Однако, вопреки словам, Филодем начал одеваться – по-солдатски быстро – и через несколько минут был полностью готов. Табличку со стихами он положил под зеркалом и невесело усмехнулся, как делал всякий раз, когда ему случалось видеть свое отражение. Боги сыграли с ним злую шутку, заточив ранимую и впечатлительную душу поэта в грубое тело кулачного бойца. Это было действительно soma – sema{8}.

Еще мальчиком Филодему открылось великое чудо Красоты. Однажды он проснулся от необычного томления, предчувствия чего-то радостного, но вместе с тем наполнившего сердце пронзительной болью. Ночь уже отступила, и мир вокруг окунулся в настороженно розовеющую тишину. И вдруг Филодему послышалось, будто за ней, в самой дальней дали, какую только можно представить, он различает нарастающий гром копыт. Табун лошадей, взъяренный и незримый, пронесся на полном скаку через его смятенную душу. А потом выкатилось Оно – стремительное, жаркое и огромное. Филодем прижал руки к груди, боясь, как бы сердце не выпрыгнуло; по щекам его текли слезы. И тогда из восторга и муки родились стихи, нацарапанные палочкой детские каракули – первые в его жизни и первые, как он верил, в истории мира: ведь до него еще никто подобного не чувствовал.

Но так же рано Филодему довелось узнать, как жестоко умеют смеяться боги. В Пергаме – Афинах эллинистической Азии он видел прославленных поэтов, любимцев муз и смертных: юношей с чеканным профилем и длинными кудрями Гиацинта; благообразных мужей, чья строгая красота утверждалась каждой складкой будто бы небрежно накинутого гиматия; почтенных седовласых старцев. Рядом с ними вихрастый угловатый мальчишка был просто смешон – и уж тем более когда превратился в дюжего парня с грубым голосом, волосатыми ручищами и торсом переносчика тяжестей. Вздумай он с этакой наружностью появиться на агоре и декламировать пленительные строфы о любви, люди от хохота надорвали бы животы и, не дослушав, забросали его грязью. Ибо agathon – Доброе немыслимо без kalon – Прекрасного.

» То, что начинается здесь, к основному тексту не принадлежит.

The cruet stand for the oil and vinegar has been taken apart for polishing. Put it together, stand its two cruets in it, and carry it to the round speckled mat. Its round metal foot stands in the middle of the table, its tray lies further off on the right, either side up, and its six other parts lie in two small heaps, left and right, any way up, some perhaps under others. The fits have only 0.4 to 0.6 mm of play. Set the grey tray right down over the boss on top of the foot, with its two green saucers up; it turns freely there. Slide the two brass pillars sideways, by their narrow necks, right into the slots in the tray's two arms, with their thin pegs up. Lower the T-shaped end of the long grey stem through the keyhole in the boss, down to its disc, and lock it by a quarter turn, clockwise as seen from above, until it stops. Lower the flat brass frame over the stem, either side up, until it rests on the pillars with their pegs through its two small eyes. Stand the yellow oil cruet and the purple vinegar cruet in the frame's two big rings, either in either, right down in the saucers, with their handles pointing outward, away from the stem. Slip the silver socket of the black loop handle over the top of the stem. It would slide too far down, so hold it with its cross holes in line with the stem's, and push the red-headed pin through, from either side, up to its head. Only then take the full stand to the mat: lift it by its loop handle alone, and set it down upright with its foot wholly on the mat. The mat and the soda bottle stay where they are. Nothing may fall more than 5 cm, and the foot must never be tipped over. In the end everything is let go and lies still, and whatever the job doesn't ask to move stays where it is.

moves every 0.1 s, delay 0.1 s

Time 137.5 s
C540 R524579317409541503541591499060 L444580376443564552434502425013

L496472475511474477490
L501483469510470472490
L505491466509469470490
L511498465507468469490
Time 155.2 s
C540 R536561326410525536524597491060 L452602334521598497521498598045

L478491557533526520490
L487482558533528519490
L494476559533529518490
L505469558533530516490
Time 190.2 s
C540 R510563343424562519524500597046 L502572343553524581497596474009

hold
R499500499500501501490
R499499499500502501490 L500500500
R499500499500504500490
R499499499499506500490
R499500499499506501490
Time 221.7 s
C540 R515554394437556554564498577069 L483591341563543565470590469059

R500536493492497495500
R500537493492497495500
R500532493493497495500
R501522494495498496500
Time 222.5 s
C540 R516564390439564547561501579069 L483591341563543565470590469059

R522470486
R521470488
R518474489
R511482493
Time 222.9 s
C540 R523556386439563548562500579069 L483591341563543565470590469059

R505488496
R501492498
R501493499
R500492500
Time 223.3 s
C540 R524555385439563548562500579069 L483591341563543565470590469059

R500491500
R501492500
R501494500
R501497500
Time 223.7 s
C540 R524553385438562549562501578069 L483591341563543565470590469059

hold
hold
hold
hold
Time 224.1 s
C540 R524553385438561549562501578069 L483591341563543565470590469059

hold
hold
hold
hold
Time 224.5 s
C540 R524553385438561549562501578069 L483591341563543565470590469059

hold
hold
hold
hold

Красота не капризная случайность, проливающаяся, как дождь – где попало, но дар богов; они наделяют нею того, кто им угоден, а значит, обойденный их милостью жалок и достоин презрения. И потому все новые свитки папируса – единственного свидетеля его радостей и страданий – ложились в бронзовый сосуд, так и не увидев света.

В конце концов Филодем подчинился судьбе: он сделался солдатом. Если уж на то пошло, служил ведь Архилох наемником. С детства искусный наездник, отлично владевший копьем и мечом, юноша обратил на себя внимание царя Аттала, победителя свирепых галатов, и вскоре возглавил один из лучших отрядов конницы. Здесь он был вполне на месте, и воины – от безусых новичков до бородатых ветеранов – любили своего командира, несшего с ними наравне все тяготы походной жизни. Требуя жесткой дисциплины, Филодем притом никого не стеснял без особой нужды, говорил доходчиво и понятно – больше как друг, нежели начальник, если надо, мог подбодрить грубой шуткой и кстати ввернуть крепкое словцо. У лагерного костра он всегда был готов разделить с товарищем последний кусок, а в сражении, не раздумывая, прикрыть грудью. Но не выставлял свою доброту напоказ, пряча за внешней строгостью. И никто не догадывался, что посреди битвы, когда гремящий вал атаки, усаженный, будто пеной, оскаленными лошадиными мордами и разинутыми в крике ртами, нес его навстречу славе или смерти, в сердце солдата – пусть в самом дальнем и глухом уголке – жил мальчик, давным-давно не умевший сдержать слез перед вечным чудом рассвета.